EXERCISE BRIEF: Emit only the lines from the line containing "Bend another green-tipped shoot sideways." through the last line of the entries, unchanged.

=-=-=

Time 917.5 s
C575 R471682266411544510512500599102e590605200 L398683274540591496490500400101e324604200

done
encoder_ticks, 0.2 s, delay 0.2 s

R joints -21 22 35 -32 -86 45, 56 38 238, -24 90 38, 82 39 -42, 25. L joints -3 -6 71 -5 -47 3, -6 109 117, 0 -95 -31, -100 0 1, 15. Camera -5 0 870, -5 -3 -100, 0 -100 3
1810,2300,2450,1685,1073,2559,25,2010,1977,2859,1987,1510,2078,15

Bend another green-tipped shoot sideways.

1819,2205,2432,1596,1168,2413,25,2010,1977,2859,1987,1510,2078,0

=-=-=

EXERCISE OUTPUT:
Bend another green-tipped shoot sideways.

1819,2205,2432,1596,1168,2413,25,2010,1977,2859,1987,1510,2078,0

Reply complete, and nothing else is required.